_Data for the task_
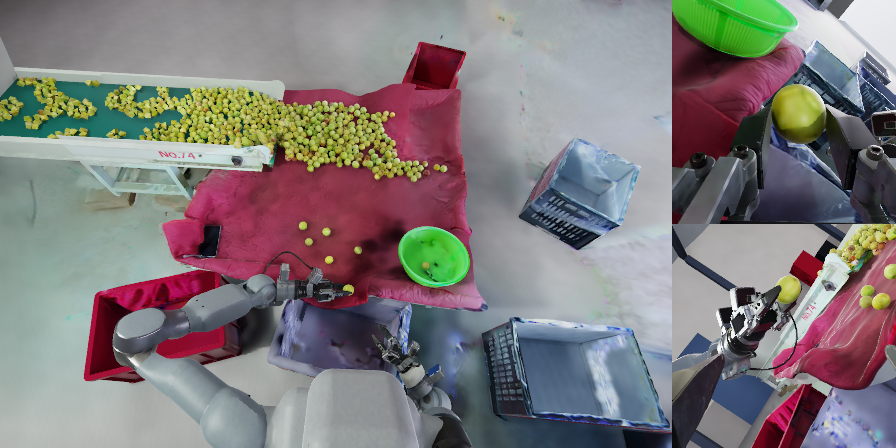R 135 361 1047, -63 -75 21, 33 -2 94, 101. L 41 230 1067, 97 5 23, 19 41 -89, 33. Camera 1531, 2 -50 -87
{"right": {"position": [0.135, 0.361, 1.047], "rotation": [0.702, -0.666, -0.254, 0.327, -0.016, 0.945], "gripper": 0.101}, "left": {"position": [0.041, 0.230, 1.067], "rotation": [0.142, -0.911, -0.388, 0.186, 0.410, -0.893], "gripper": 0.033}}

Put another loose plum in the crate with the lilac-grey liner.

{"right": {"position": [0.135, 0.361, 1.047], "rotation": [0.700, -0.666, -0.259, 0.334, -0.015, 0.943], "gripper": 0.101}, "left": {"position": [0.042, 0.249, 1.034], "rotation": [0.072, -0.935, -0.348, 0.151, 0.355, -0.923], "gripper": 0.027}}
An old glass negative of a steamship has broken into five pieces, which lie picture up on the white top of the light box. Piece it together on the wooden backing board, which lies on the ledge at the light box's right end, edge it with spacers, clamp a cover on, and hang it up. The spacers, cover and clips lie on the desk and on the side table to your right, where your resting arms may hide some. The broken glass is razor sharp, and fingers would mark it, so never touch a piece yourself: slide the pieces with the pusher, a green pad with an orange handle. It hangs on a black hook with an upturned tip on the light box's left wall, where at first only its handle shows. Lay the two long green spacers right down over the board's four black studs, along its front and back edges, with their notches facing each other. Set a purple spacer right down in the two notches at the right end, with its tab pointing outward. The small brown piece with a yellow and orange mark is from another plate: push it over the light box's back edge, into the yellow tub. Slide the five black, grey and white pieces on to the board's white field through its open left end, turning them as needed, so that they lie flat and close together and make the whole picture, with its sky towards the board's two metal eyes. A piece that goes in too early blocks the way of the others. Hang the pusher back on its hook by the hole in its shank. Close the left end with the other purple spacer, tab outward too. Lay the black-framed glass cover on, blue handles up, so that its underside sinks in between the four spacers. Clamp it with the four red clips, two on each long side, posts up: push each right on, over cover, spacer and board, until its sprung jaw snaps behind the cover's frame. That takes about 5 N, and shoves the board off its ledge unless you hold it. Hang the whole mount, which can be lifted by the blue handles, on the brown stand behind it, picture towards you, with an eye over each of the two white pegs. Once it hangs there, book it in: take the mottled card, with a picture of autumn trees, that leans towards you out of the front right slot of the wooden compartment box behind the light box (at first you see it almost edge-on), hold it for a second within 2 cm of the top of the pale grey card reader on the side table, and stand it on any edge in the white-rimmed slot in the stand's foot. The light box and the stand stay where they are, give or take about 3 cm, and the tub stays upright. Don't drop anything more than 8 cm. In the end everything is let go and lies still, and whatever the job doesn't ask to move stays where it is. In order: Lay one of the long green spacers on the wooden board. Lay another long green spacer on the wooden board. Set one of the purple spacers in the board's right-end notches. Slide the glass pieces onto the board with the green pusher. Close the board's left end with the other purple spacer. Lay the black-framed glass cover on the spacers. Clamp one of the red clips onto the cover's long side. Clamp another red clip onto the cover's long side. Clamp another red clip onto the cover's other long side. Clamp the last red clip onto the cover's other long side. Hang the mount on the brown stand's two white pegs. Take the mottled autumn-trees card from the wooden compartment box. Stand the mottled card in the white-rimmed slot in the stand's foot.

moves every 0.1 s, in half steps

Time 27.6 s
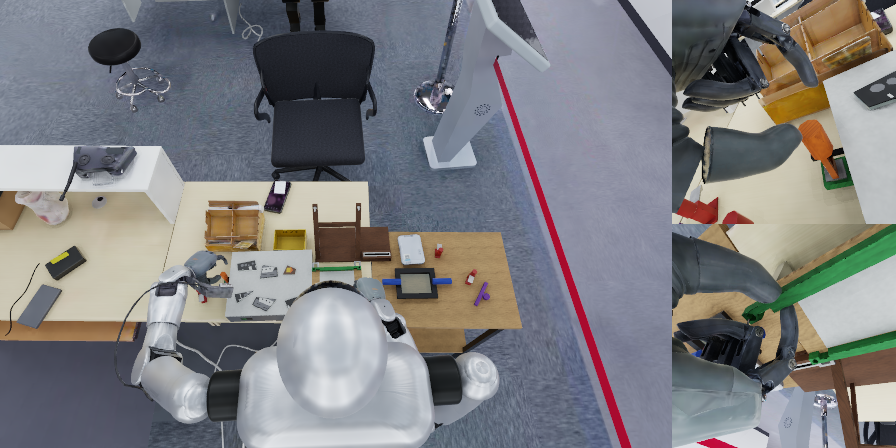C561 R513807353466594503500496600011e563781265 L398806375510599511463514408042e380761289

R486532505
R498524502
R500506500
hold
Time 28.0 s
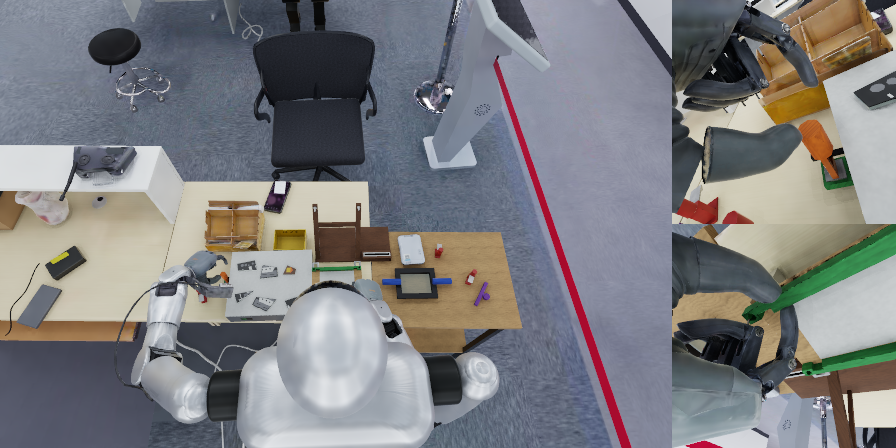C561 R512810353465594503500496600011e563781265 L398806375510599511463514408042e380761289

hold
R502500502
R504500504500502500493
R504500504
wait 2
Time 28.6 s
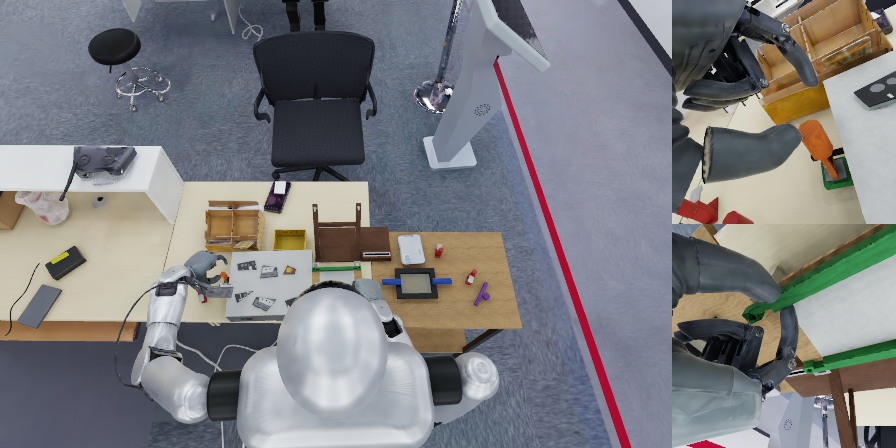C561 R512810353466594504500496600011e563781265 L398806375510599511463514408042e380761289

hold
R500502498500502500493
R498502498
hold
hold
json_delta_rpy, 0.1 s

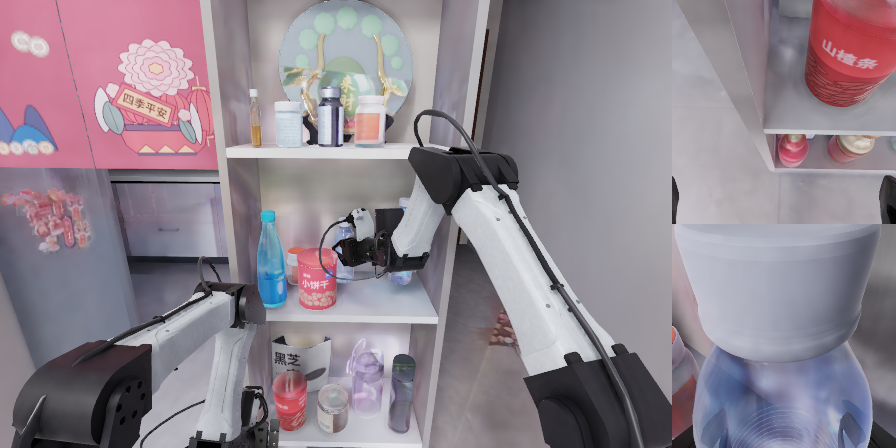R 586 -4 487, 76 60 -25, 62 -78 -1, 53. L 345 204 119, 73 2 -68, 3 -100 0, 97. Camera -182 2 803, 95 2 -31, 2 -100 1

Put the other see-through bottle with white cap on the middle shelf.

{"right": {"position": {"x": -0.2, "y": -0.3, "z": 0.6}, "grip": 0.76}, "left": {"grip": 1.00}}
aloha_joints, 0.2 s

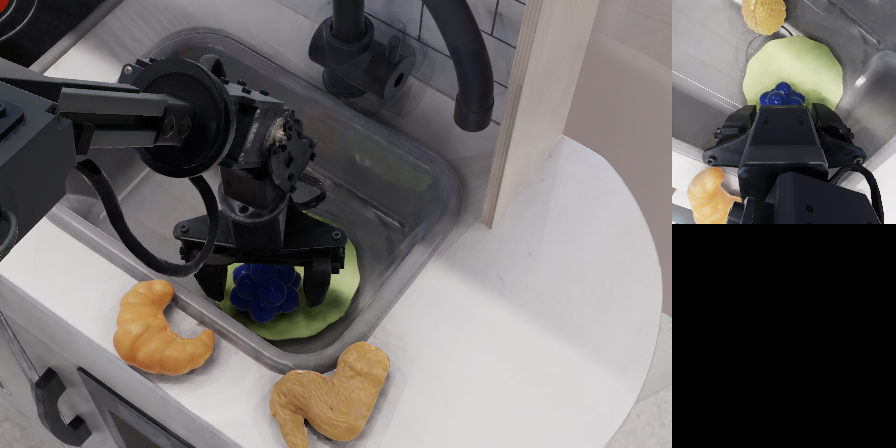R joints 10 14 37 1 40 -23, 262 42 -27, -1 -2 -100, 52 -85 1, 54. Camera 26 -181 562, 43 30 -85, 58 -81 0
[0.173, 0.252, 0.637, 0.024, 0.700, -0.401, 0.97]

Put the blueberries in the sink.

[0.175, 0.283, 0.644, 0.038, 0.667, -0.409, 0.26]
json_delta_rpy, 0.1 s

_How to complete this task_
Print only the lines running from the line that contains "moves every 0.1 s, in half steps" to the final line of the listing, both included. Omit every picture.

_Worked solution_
moves every 0.1 s, in half steps

Time 27.6 s
C561 R513807353466594503500496600011e563781265 L398806375510599511463514408042e380761289

R486532505
R498524502
R500506500
hold
Time 28.0 s
C561 R512810353465594503500496600011e563781265 L398806375510599511463514408042e380761289

hold
R502500502
R504500504500502500493
R504500504
wait 2
Time 28.6 s
C561 R512810353466594504500496600011e563781265 L398806375510599511463514408042e380761289

hold
R500502498500502500493
R498502498
hold
hold
json_delta_rpy, 0.1 s

R 586 -4 487, 76 60 -25, 62 -78 -1, 53. L 345 204 119, 73 2 -68, 3 -100 0, 97. Camera -182 2 803, 95 2 -31, 2 -100 1

Put the other see-through bottle with white cap on the middle shelf.

{"right": {"position": {"x": -0.2, "y": -0.3, "z": 0.6}, "grip": 0.76}, "left": {"grip": 1.00}}
aloha_joints, 0.2 s

R joints 10 14 37 1 40 -23, 262 42 -27, -1 -2 -100, 52 -85 1, 54. Camera 26 -181 562, 43 30 -85, 58 -81 0
[0.173, 0.252, 0.637, 0.024, 0.700, -0.401, 0.97]

Put the blueberries in the sink.

[0.175, 0.283, 0.644, 0.038, 0.667, -0.409, 0.26]
json_delta_rpy, 0.1 s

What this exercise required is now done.